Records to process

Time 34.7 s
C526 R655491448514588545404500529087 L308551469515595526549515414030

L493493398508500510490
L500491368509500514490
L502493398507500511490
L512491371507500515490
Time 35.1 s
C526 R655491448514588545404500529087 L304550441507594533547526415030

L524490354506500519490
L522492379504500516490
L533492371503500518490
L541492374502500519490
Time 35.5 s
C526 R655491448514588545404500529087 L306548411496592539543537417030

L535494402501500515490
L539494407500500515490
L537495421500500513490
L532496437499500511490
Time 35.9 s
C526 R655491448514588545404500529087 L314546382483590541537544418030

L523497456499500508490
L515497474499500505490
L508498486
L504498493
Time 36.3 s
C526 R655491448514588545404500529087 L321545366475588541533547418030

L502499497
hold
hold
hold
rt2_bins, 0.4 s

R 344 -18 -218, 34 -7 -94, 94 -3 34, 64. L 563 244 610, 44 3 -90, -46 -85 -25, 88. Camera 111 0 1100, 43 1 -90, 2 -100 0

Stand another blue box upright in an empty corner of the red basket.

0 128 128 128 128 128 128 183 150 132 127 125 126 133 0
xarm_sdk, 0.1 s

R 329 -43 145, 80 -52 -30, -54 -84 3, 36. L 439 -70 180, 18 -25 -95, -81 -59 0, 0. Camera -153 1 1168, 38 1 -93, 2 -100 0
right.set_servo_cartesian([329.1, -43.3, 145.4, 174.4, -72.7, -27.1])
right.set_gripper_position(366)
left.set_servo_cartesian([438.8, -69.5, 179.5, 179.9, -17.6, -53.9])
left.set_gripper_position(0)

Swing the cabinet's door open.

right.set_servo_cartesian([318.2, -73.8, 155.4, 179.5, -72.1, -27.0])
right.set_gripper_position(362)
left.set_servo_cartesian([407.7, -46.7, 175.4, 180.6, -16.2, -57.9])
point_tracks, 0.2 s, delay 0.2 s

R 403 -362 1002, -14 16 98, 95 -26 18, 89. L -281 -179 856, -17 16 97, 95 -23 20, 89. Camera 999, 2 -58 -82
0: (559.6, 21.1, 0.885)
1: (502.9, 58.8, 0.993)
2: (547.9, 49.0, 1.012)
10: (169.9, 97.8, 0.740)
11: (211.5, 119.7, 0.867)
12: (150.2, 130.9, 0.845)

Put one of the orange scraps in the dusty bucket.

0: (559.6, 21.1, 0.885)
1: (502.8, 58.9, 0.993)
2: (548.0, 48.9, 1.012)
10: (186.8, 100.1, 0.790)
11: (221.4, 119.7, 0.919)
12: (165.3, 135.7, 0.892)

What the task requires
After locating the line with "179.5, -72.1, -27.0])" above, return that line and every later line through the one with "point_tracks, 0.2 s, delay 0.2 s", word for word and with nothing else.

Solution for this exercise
right.set_servo_cartesian([318.2, -73.8, 155.4, 179.5, -72.1, -27.0])
right.set_gripper_position(362)
left.set_servo_cartesian([407.7, -46.7, 175.4, 180.6, -16.2, -57.9])
point_tracks, 0.2 s, delay 0.2 s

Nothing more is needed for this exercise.